Intercept, Annovis and Biohaven Advance Late Phase Trials

Phase III Good News for Intercept, Annovis and Biohaven

Several biopharma companies reported late-stage Phase III clinical trial success Thursday. Here’s a look.

Positive Pivotal NASH Data Sets Intercept Up for NDA Resubmission

Intercept Pharmaceuticals reported positive topline results from a new interim analysis of its ongoing pivotal Phase III REGENERATE trial. The study is evaluating obeticholic acid (OCA) in liver fibrosis (scarring) due to nonalcoholic steatohepatitis (NASH). NASH is similar to cirrhosis of the liver but occurs in people who drink little or no alcohol. It is a kind of fatty liver disease.

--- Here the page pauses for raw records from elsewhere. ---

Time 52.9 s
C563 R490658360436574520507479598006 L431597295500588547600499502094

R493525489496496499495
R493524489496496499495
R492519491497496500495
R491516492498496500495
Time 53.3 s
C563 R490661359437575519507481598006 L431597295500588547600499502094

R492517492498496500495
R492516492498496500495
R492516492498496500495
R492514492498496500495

This is the second analysis where OCA hit the primary endpoint for the intent-to-treat population in REGENERATE. Based on the results, the company plans to re-submit its New Drug Application to the U.S. Food and Drug Administration for OCA in liver fibrosis due to NASH. In this new analysis, 22.4% of patients receiving once-daily oral OCA 25 mg hit the primary endpoint of achieving at least one stage of fibrosis improvement with no worsening of NASH at the 18th month on liver biopsy. This compared to 9.6% in the placebo group. The safety profile was manageable, with serious adverse events and deaths generally balanced across the OCA and placebo cohorts.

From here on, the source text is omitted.